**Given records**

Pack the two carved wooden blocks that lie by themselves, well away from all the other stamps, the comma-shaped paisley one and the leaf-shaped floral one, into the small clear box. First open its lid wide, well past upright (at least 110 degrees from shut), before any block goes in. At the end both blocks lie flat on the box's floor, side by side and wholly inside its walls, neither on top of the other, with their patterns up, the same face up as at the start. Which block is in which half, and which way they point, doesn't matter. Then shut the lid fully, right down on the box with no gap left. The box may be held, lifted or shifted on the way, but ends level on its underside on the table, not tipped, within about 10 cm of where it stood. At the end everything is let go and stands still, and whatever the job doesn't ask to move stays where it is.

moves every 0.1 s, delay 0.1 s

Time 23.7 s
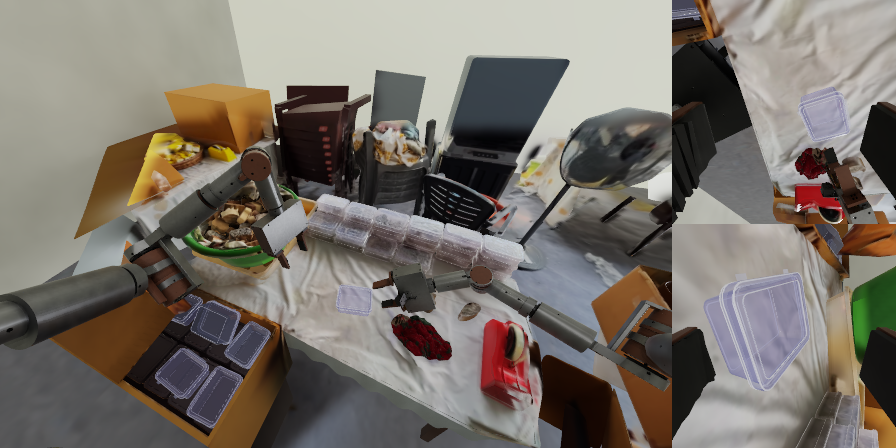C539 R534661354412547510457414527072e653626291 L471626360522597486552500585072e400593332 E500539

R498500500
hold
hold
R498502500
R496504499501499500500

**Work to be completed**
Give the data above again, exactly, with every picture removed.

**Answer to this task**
Pack the two carved wooden blocks that lie by themselves, well away from all the other stamps, the comma-shaped paisley one and the leaf-shaped floral one, into the small clear box. First open its lid wide, well past upright (at least 110 degrees from shut), before any block goes in. At the end both blocks lie flat on the box's floor, side by side and wholly inside its walls, neither on top of the other, with their patterns up, the same face up as at the start. Which block is in which half, and which way they point, doesn't matter. Then shut the lid fully, right down on the box with no gap left. The box may be held, lifted or shifted on the way, but ends level on its underside on the table, not tipped, within about 10 cm of where it stood. At the end everything is let go and stands still, and whatever the job doesn't ask to move stays where it is.

moves every 0.1 s, delay 0.1 s

Time 23.7 s
C539 R534661354412547510457414527072e653626291 L471626360522597486552500585072e400593332 E500539

R498500500
hold
hold
R498502500
R496504499501499500500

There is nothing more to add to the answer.